Example for Configuring E-STP in CE Dual-homing Scenarios

When configuring E-STP on a network on which a CE is dual-homed to two PEs, enable STP for the CE1-PE1 link, CE1-PE2 link, and PE1-PE2 mPW.

Networking Requirements

On the VPLS network shown in Figure 14-11, CE1 is dual-homed to PE1 and PE2. However, PE3 will receive a copy of CE1 traffic from both PE1 and PE2. To prevent this problem, configure an mPW between PE1 and PE2; enable STP for the CE1-PE1 link, CE1-PE2 link, and PE1-PE2 mPW; configure STP priorities and interfaces' path costs to allow PE1 to function as the root bridge and PE2 as the backup root bridge so that GE 0/2/0 on CE1 will be blocked. As a result, the traffic from Device will travel along CE1 -> PE1 -> PE3 to reach CE2, without any duplicate traffic or loops.

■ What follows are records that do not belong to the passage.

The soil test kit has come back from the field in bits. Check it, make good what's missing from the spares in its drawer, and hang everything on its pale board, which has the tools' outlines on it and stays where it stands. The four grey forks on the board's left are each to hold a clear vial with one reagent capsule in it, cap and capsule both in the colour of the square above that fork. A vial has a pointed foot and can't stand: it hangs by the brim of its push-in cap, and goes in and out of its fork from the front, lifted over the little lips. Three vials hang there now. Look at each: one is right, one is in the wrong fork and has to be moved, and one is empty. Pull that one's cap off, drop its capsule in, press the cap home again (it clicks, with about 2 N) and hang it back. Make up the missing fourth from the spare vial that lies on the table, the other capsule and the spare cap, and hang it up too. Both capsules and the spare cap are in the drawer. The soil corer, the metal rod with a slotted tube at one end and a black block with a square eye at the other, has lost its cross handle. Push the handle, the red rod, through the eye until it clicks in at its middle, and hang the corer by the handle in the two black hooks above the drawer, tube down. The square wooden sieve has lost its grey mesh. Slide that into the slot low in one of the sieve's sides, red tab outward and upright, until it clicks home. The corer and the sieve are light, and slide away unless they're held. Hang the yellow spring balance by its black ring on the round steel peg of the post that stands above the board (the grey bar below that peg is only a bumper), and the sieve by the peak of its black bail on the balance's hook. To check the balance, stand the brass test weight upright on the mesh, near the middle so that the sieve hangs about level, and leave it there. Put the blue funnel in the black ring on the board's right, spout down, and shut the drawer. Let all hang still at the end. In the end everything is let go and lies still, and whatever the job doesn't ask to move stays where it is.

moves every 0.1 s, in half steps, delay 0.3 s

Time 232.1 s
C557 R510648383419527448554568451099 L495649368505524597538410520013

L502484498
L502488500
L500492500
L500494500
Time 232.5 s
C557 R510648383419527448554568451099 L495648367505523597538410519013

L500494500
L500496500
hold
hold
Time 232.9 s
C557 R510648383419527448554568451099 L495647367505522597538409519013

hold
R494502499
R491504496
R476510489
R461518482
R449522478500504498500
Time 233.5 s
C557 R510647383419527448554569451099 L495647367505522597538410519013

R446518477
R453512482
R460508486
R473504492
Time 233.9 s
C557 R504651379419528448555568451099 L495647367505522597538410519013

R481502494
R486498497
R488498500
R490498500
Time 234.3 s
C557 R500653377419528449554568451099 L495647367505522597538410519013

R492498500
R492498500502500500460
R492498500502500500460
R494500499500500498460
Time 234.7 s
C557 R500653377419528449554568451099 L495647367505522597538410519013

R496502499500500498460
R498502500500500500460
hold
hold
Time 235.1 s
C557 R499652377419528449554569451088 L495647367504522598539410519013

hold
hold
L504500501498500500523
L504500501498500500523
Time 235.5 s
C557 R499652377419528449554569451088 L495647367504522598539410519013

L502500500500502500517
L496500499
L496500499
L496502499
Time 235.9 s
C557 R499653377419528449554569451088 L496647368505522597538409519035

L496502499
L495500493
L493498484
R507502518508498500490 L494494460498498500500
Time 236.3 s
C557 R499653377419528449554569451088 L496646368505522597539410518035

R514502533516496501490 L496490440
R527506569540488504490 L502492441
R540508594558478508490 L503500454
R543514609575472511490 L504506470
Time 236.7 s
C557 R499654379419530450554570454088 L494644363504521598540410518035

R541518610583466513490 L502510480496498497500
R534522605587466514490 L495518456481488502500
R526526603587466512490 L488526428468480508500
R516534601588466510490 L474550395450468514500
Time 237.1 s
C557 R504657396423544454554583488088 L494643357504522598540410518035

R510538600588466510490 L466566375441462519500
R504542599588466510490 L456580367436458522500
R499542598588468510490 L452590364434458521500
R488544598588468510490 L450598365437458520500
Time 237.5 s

Figure 14-11 Configuring E-STP in CE dual-homing scenarios
NOTE:

Interfaces 1 through 3 in this example are GE 0/1/0, GE 0/2/0, GE 0/3/0, respectively.



Device

Interface

IP Address

PE1

GE 0/1/0

-

GE 0/2/0

10.1.1.1/24

Loopback1

1.1.1.1/32

PE2

GE 0/1/0

-

GE 0/2/0

10.2.1.1/24

Loopback1

2.2.2.2/32

PE3

GE 0/1/0

10.1.1.2/24

GE 0/2/0

10.2.1.2/24

GE0/3/0

-

Loopback1

3.3.3.3/32

Configuration Roadmap

The configuration roadmap is as follows:

  1. Configure an IGP on the VPLS backbone network to allow the PEs to communicate.

  2. Configure basic MPLS functions and establish LDP LSPs on the VPLS backbone network.

  3. Establish VPLS connections between the PEs.
    • Create service VSIs to exchange service packets.
    • Create mVSIs to transmit STP packets over the mPW.
  4. Configure STP.

    • Enable STP for the PE1-PE2 mPW.
    • Enable STP for the CE1-PE1 link and CE1-PE2 link.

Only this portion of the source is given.